A4 Vertaisarvioitu artikkeli konferenssijulkaisussa

Implementation of multioperations in thick control flow processors

Tekijät: Martti Forsell, Jussi Roivainen, Ville Leppänen, Jesper Larsson Träff

Konferenssin vakiintunut nimi: IEEE International Parallel and Distributed Processing Symposium

Kustantaja: Institute of Electrical and Electronics Engineers Inc.

Julkaisuvuosi: 2018

Kokoomateoksen nimi: 2018 IEEE International Parallel and Distributed Processing Symposium Workshops (IPDPSW)

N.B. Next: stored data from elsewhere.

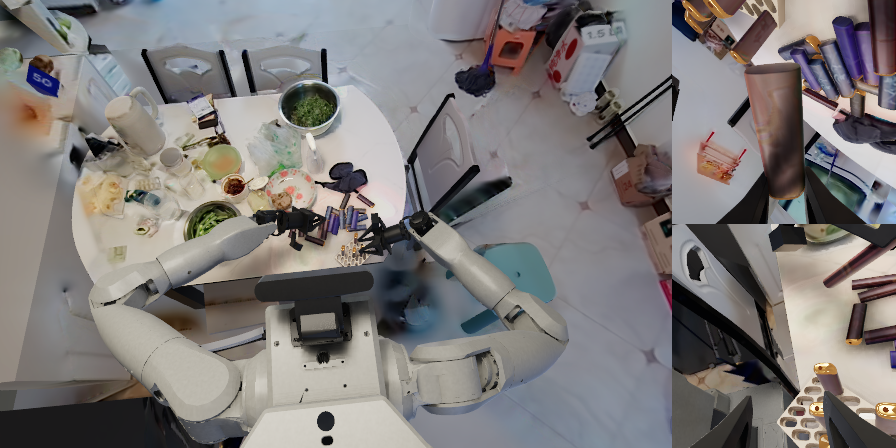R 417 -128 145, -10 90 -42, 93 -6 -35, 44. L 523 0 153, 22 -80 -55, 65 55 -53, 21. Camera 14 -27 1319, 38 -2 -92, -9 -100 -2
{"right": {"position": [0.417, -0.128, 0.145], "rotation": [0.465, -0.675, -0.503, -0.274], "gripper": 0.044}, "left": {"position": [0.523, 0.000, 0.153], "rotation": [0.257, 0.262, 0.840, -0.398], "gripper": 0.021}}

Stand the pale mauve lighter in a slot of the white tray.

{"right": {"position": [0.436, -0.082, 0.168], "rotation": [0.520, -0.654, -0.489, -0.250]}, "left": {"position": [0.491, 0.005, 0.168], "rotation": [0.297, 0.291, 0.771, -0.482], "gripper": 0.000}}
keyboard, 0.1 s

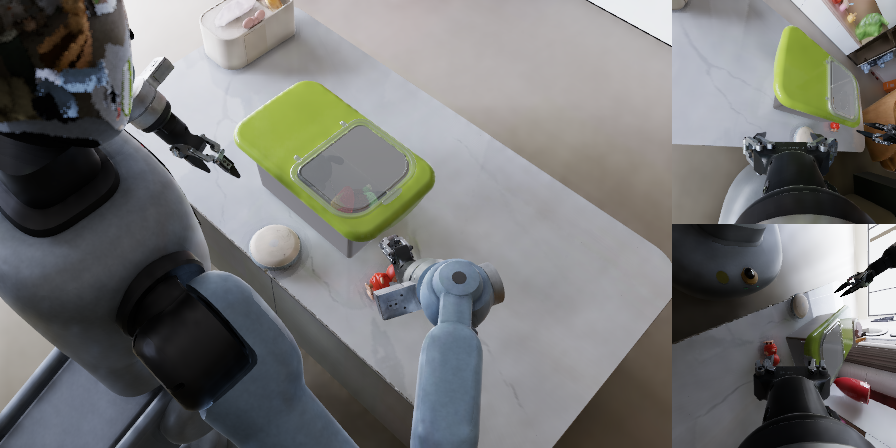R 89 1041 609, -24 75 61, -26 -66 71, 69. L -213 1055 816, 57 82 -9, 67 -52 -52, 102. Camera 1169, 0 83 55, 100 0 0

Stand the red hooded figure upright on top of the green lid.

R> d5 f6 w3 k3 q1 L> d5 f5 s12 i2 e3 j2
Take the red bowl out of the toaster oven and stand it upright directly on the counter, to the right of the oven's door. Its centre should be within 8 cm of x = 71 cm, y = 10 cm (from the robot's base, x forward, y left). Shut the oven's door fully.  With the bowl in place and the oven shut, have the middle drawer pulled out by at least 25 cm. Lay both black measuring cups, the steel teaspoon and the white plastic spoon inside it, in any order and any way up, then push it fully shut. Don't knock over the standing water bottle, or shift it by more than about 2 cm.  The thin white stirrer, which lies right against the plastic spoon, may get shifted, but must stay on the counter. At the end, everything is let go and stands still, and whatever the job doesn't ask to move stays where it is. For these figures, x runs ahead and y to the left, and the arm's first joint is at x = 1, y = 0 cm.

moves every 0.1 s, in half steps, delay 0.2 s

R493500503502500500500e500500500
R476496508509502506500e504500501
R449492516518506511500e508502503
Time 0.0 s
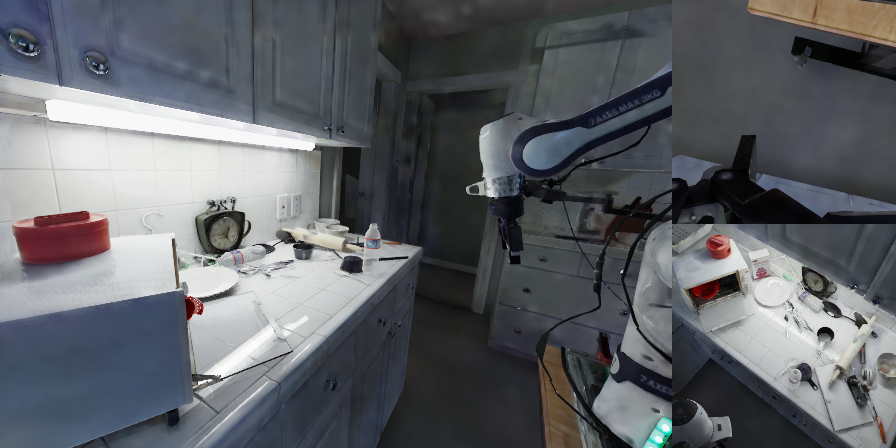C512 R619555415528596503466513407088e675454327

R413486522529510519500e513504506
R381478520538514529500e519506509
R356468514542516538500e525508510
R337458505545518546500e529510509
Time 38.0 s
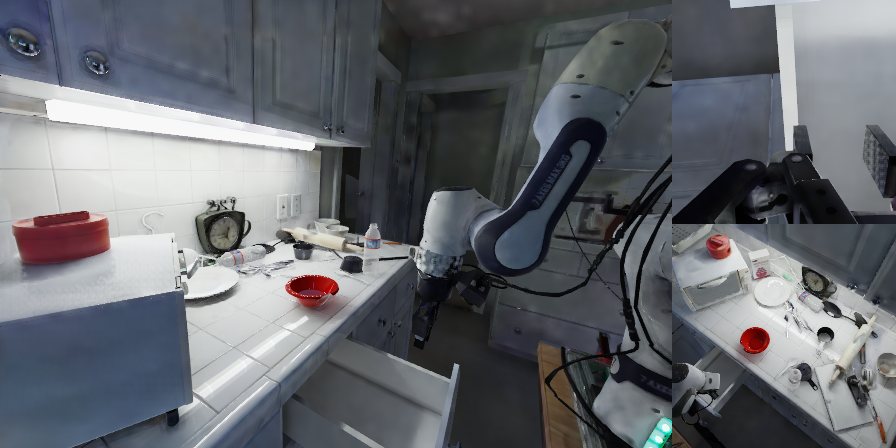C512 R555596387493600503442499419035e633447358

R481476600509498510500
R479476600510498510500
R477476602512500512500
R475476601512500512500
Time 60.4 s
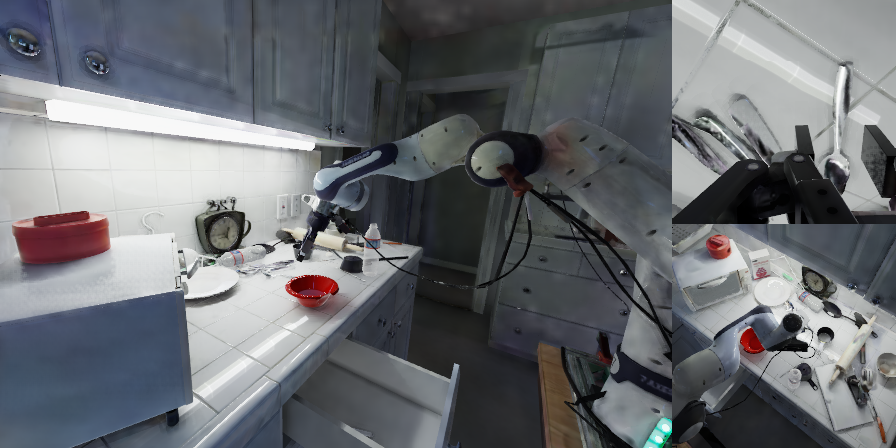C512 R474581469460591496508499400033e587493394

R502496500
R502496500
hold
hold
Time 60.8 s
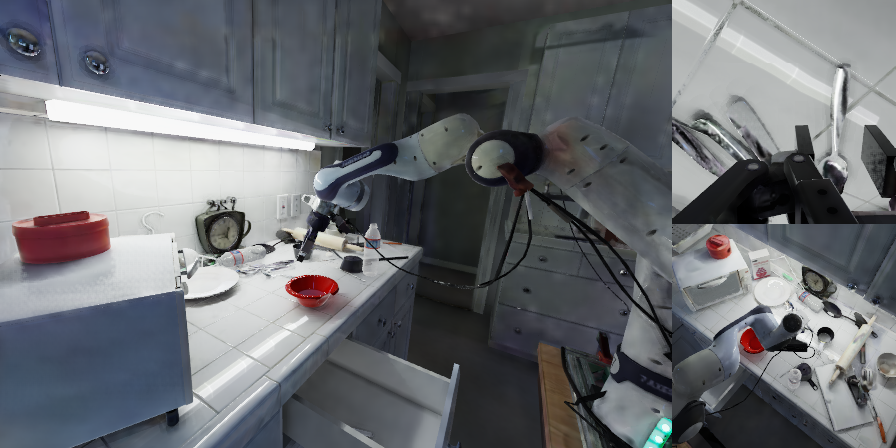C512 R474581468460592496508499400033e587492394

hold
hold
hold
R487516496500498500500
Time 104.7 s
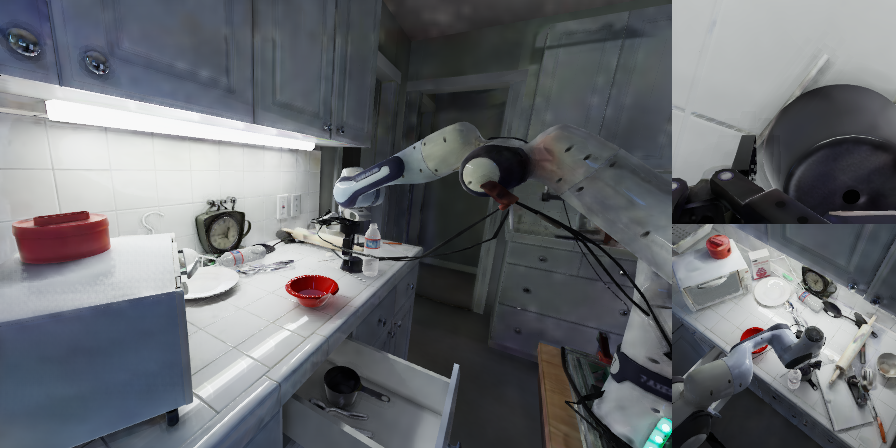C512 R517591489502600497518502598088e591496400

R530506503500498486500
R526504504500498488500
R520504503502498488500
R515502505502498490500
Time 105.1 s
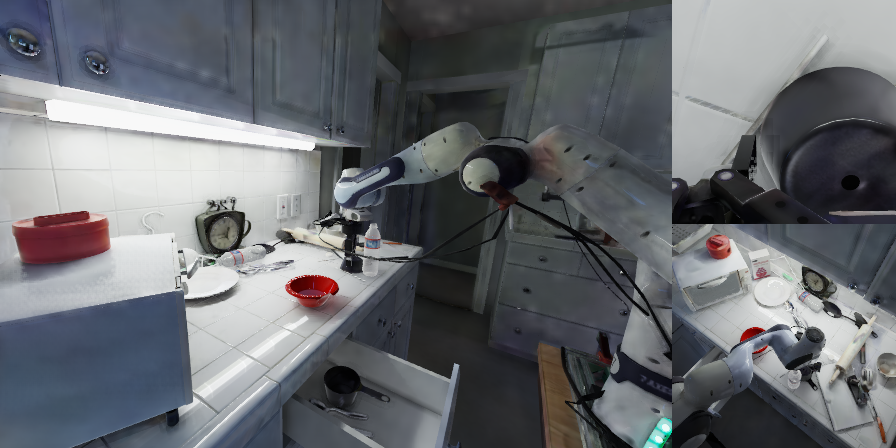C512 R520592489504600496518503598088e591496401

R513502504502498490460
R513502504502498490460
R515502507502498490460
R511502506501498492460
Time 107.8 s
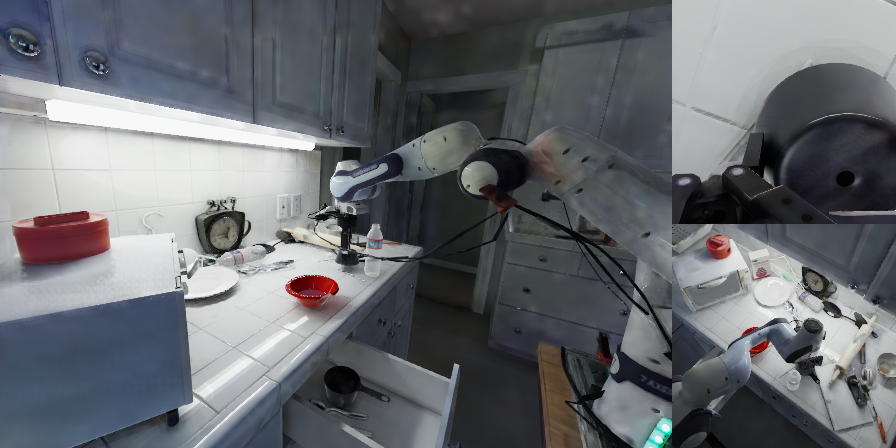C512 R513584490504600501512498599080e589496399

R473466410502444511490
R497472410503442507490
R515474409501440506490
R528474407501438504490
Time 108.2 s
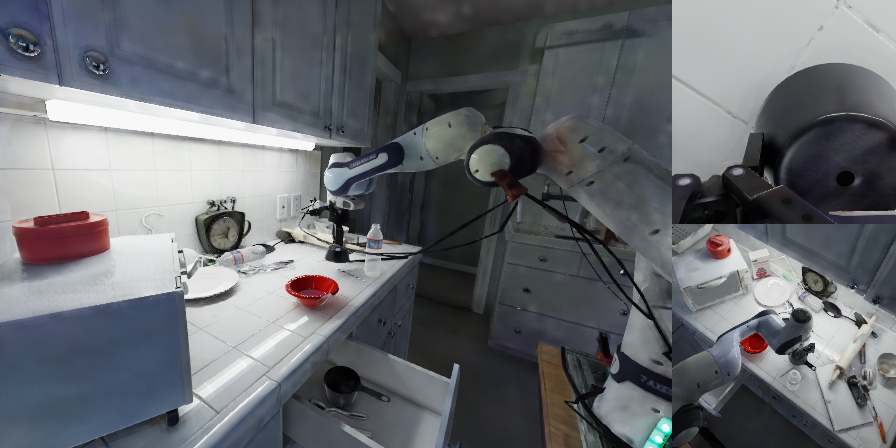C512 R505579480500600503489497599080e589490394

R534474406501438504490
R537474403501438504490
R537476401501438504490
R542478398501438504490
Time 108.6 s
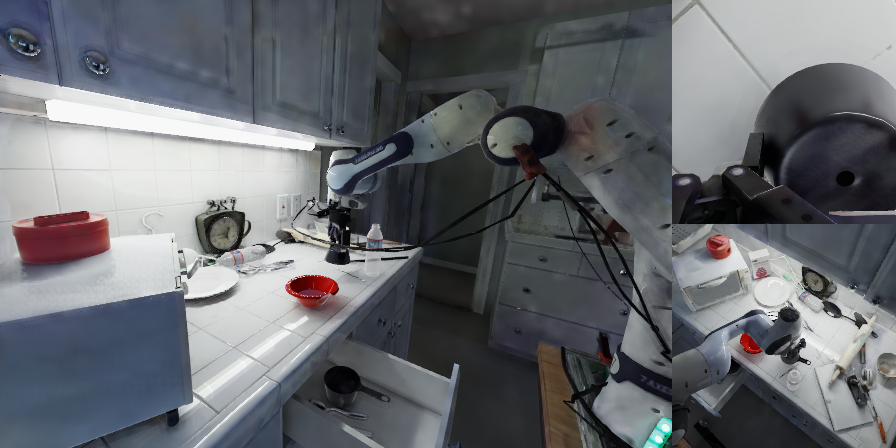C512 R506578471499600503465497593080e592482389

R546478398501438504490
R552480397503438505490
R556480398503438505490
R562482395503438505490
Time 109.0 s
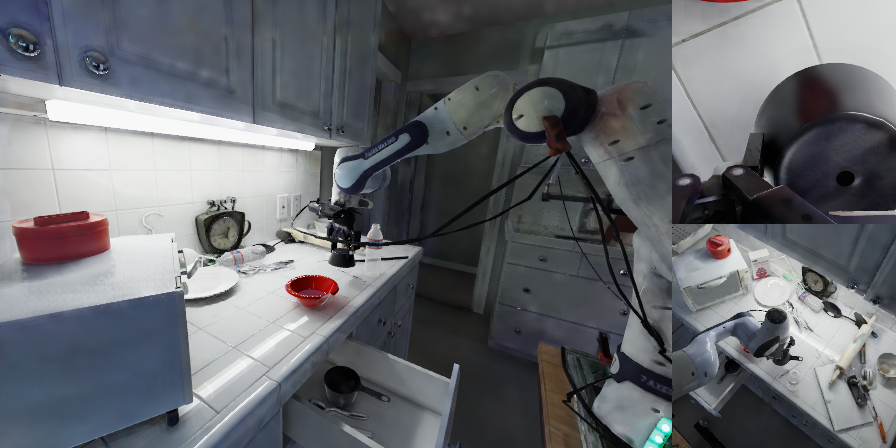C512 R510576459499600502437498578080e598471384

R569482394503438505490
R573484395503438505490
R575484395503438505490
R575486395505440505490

Tietokannassa oleva lehden nimi: Proceedings - 2018 IEEE 32nd International Parallel and Distributed Processing Symposium Workshops, IPDPSW 2018

Aloitussivu: 744

Lopetussivu: 752

ISBN: 978-1-5386-5556-6

eISBN: 978-1-5386-5555-9

DOI: https://doi.org/10.1109/IPDPSW.2018.00121

Tiivistelmä

Multioperations are primitives of parallel computation for which
processors perform a reduction, e.g. addition, on values provided by
multiple threads into a single value in a constant number of steps.
Algorithmically, multioperations can speed up execution by a logarithmic
factor over their single operation counterparts. In this paper, we
propose an architectural technique for realizing multioperations in
thick control flow processors. Thick control flows (TCF) are
computational constructs that simplify parallel programming by bundling a
number of homogeneous threads following the same control path into
universalized vector-like entities. The elements of TCFs are called
fibers to distinguish them from ordinary threads having their own
individual control. Processors designed for executing TCFs feature a
unique frontend-backend structure to provide low-latency processing of
TCF-common computations and high-throughput execution of data parallel
fibers. Our proposal relies on step caches and equally sized
multioperation scratchpads, while on the memory side, we make use of
active memory modules. The idea is to compute partial results in backend
units to reduce the traffic to the referred shared memory location. The
final result is then computed in the active memory unit of the target
memory module. According to the evaluation made with our TCF-aware
processor equipped with multioperation scratchpads and active memory
units, it indeed executes certain N data element-algorithms log N times
faster than the baseline processor. The cost of the implementation is
preliminarily evaluated.